A. B. D. had stalked away toward the Security Office, clearly disappointed in Sally's lack of initiative. Two days later, Sally had received a call from President Fieldstone.

“I have a memo here from one of your faculty members,” Fieldstone said. “What do you know about it?”

It was an ominous question since Fieldstone didn't like to receive memos from faculty members, and it was doubly ominous since Sally had no idea what he was talking about. If there was anything Fieldstone liked less than receiving memos, it was a division chair who didn't know what was going on in her own division.

So instead of answering the question, Sally asked, “Which faculty member?”

“Perry Johnson,” Fieldstone said. He never called him A. B. D.

Sally remembered the parking incident at once. “Complaining about the student car in the faculty parking spot?”

“Indeed. He seems quite upset. Do you think his idea has any merit?”

Sally didn't believe that even A. B. D. would be stupid enough to suggest shooting a student in a written memo. Still, she thought she'd better be cautious.

“What idea?” she asked.

“The idea of putting something called ‘the boot' on cars that are parked illegally.”
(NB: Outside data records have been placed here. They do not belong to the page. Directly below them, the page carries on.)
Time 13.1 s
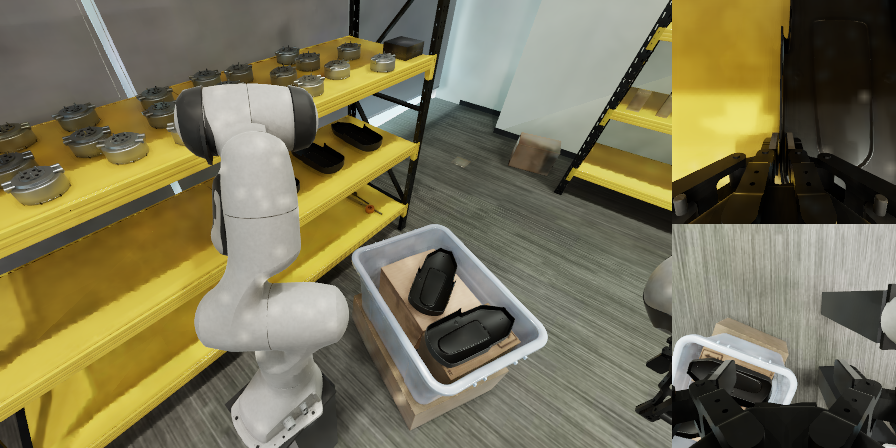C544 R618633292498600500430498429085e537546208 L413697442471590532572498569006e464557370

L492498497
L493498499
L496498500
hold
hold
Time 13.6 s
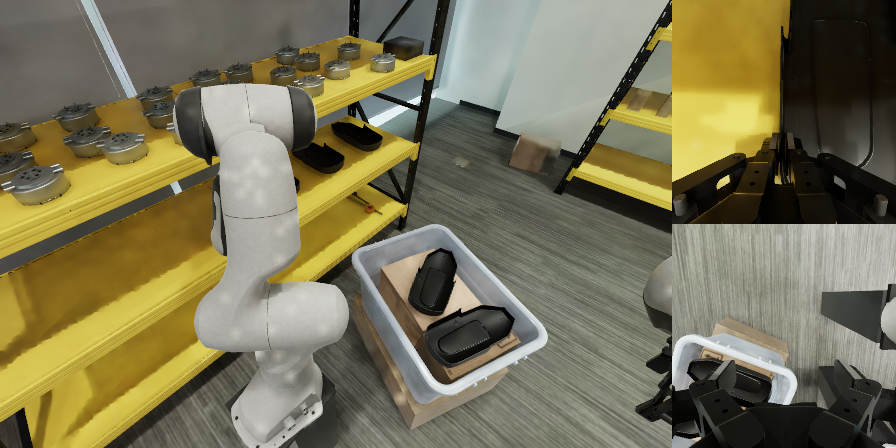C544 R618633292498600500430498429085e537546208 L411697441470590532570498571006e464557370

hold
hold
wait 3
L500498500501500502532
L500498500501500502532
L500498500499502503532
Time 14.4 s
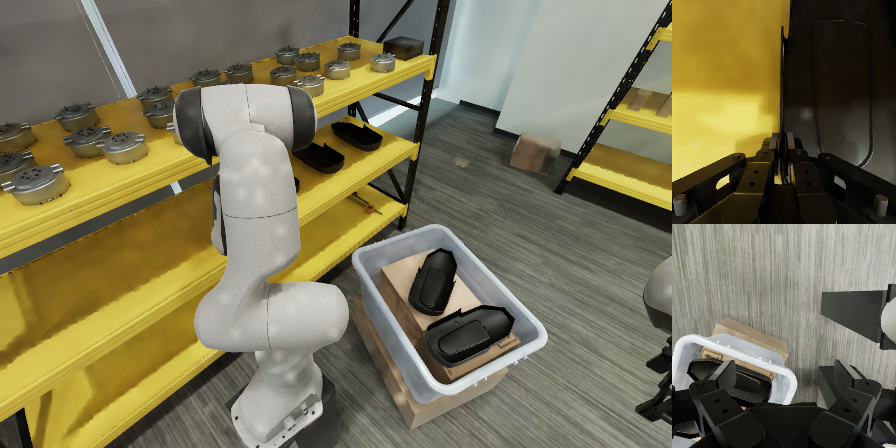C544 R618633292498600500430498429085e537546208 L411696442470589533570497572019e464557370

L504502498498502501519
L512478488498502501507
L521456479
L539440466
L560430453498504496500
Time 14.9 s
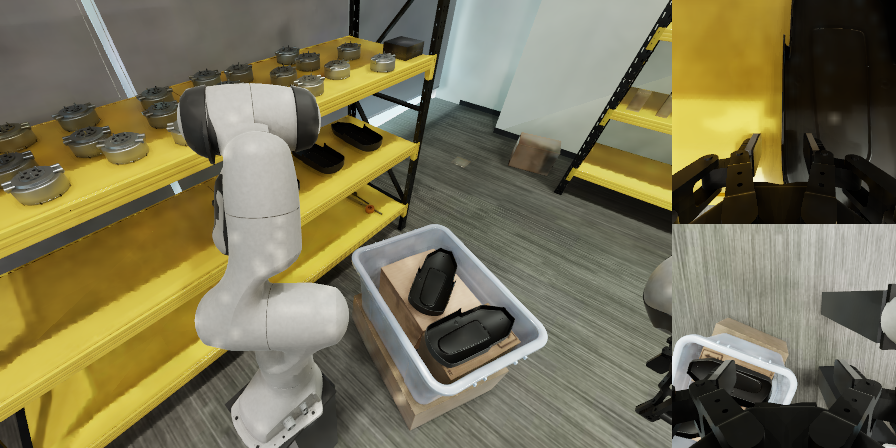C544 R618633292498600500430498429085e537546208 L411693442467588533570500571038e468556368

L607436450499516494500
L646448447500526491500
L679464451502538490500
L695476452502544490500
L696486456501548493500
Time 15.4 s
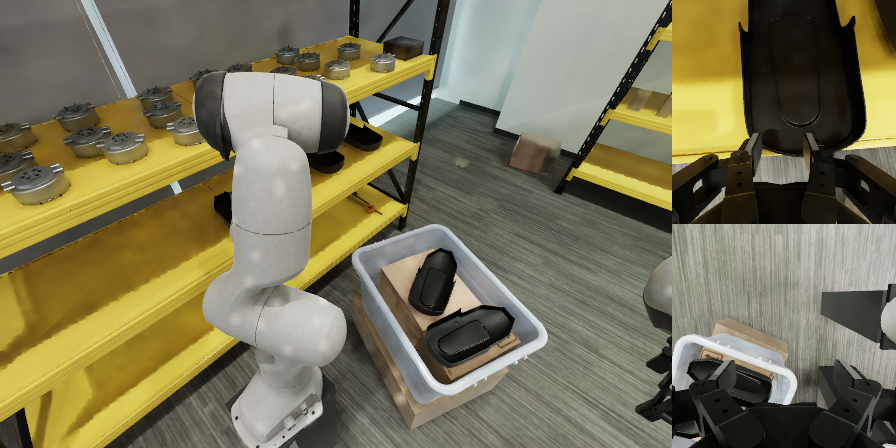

Sally had heard about the boot before. Big-city police sometimes used it to immobilize the cars of parking violators. She told Fieldstone that she didn't think it was something that was needed on a college campus.

“My thought exactly. We don't want to antagonize our students; they're our bread and butter.” Fieldstone paused and then said, “Is there anything … wrong with Johnson? You aren't pressuring him to finish his dissertation, are you?”

A year or so earlier, Johnson had written a memo to complain that he felt under tremendous pressure from “certain administrators and department chairs” to complete his dissertation so as to “make the faculty look better” when accreditation agencies visited the school. Sally had never figured out who had been pressuring Johnson, and no one had ever admitted it.

“I haven't been pressuring anyone,” she said. “Mr. Johnson's just excitable.”

“Try to calm him down, then. I don't like having to reply to memos like this one.”

Sally started to tell Fieldstone that he didn't have to reply, but she thought better of it. It wouldn't do any good. Fieldstone never let anything go without a reply. So she assured him that A. B. D. wouldn't be writing any more memos for a while.

And now Val Hurley's new chair was going to make a liar out of her. Maybe A. B. D.'s idea about having a student shot could be revised somewhat, Sally thought. Instead of shooting a student, the division chairs could draw straws, with the winner getting to shoot one faculty member.